Let's take a look at how the BP neural network is implemented inside the matlab toolbox

Table of contents

3. Analysis of the source of effect difference

4. Comparison of the effects of different training methods

Original article, reprint please indicate that it is from " Old Cake Explanation-BP Neural Network " bp.bbbdata.com

If we directly use the gradient descent method to solve the BP neural network,

Often not as good as the matlab toolbox.

This problem has troubled me for a long time,

Then we might as well dig out the source code to see how the matlab toolbox implements the BP neural network.

Why our self-written training effect is not as good as the toolbox BP neural network.

1. Source code reproduction effect

Pull out the source code of the matlab toolbox gradient descent traind algorithm, and sort out the algorithm process,

The weight of a 2 hidden layer BP neural network obtained by self-written code

The weight obtained by calling the toolbox newff:

It can be seen that the two results are the same, indicating that the BP neural network training logic of the toolbox is fully understood and reproduced.

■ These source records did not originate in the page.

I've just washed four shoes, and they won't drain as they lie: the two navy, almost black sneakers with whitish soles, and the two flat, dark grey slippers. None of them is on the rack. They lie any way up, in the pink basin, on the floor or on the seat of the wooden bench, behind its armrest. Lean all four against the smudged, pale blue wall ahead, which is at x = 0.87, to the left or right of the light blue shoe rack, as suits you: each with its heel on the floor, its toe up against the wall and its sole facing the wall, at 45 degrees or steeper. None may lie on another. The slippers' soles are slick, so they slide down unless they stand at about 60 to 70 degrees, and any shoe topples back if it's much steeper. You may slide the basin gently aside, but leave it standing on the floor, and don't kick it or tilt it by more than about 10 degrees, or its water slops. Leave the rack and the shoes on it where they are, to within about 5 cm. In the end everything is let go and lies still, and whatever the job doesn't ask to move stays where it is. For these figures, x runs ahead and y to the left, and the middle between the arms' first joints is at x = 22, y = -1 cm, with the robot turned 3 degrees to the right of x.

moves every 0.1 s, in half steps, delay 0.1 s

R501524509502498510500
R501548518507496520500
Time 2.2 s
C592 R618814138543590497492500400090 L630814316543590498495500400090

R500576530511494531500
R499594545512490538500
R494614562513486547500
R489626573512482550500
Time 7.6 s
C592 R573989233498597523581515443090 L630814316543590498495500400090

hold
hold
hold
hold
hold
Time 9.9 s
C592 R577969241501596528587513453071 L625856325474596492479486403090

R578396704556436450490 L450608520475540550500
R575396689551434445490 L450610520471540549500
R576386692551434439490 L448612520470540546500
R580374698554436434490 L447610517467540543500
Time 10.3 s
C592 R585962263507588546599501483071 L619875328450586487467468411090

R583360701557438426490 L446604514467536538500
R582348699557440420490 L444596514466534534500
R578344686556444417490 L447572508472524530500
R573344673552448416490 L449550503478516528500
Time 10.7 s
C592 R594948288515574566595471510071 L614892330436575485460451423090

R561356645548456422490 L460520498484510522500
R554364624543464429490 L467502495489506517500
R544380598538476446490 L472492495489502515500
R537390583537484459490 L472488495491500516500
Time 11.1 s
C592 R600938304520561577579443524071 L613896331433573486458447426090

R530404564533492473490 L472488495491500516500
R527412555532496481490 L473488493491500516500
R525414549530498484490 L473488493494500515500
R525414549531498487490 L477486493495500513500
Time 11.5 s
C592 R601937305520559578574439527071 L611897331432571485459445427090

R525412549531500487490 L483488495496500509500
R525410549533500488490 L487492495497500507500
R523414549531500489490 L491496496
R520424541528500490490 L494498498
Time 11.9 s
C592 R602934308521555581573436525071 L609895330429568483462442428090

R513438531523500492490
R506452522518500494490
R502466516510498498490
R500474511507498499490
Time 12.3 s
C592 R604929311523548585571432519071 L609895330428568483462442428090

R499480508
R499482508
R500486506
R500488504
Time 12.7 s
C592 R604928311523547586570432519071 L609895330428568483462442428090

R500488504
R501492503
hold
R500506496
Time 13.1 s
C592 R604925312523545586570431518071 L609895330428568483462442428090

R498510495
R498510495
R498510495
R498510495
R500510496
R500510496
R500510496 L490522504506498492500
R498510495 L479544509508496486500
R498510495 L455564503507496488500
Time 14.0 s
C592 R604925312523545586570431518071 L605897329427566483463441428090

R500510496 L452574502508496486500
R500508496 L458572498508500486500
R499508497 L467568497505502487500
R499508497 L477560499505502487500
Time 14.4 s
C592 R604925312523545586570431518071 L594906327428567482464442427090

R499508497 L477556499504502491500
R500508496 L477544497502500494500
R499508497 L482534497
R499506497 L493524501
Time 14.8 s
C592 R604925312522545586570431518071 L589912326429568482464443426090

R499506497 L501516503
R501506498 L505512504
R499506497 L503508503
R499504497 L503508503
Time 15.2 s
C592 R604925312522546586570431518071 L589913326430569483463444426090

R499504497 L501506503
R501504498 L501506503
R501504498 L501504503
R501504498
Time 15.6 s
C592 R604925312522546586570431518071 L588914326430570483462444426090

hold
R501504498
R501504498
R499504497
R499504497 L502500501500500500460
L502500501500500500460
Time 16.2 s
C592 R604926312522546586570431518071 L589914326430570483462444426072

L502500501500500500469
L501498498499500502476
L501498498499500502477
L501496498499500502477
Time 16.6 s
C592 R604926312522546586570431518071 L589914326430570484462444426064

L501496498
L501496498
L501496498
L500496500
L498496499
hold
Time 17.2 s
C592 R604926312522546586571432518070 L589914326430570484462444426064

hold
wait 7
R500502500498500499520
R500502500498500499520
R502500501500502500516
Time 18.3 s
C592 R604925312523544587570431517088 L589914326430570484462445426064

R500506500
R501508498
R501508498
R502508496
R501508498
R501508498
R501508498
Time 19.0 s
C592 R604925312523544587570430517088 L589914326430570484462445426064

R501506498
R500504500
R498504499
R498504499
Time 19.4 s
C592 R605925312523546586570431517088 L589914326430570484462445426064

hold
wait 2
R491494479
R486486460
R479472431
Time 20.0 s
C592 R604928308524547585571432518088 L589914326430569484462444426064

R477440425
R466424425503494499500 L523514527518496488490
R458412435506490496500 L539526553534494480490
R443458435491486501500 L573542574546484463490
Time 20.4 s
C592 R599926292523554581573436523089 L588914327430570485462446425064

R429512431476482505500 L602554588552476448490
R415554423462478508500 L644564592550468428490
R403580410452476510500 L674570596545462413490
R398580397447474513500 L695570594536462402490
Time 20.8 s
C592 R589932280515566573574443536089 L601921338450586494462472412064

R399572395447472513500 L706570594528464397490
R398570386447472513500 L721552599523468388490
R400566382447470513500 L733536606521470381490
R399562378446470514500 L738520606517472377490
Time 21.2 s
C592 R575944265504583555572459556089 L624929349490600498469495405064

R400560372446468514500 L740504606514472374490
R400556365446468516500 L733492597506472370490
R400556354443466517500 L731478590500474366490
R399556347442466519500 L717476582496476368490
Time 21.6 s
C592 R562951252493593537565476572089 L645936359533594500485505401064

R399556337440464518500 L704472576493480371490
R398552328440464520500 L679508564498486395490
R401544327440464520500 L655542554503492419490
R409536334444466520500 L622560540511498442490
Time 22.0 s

2. The main process of training

The main process of BP neural network gradient descent method is as follows

First initialize the weight threshold,

Then iteratively thresholds the weights with the gradient,

Exit training if termination condition is reached

The termination condition is: the error has reached the requirement, the gradient is too small or the maximum number of times is reached

code show as below:

function [W,B] = traingdBPNet(X,y,hnn,goal,maxStep)
%------变量预计算与参数设置-----------
lr        = 0.01;            % 学习率  
min_grad  = 1.0e-5;          % 最小梯度

%---------初始化WB-------------------
[W,B] = initWB(X,y,hnn);  % 初始化W,B

%---------开始训练--------------------
for t = 1:maxStep
    % 计算当前梯度
    [py,layerVal] = predictBpNet(W,B,X);         % 计算网络的预测值
    [E2,E]        = calMSE(y,py);              % 计算误差
    [gW,gB]       = calGrad(W,layerVal,E);    % 计算梯度
    
    %-------检查是否达到退出条件----------
    gradLen = calGradLen(gW,gB);              % 计算梯度值
    % 如果误差已达要求，或梯度过小,则退出训练
    if E2 < goal   || gradLen <=min_grad
        break;                 
    end
    
    %----更新权重阈值-----
    for i = 1:size(W,2)-1
        W{i,i+1} = W{i,i+1} + lr * gW{i,i+1};%更新梯度
        B{i+1} = B{i+1} + lr * gB{i+1};%更新阈值
    end
end
end

(The code here reproduces the common operations of the two algorithms, which are normalization processing and generalization verification)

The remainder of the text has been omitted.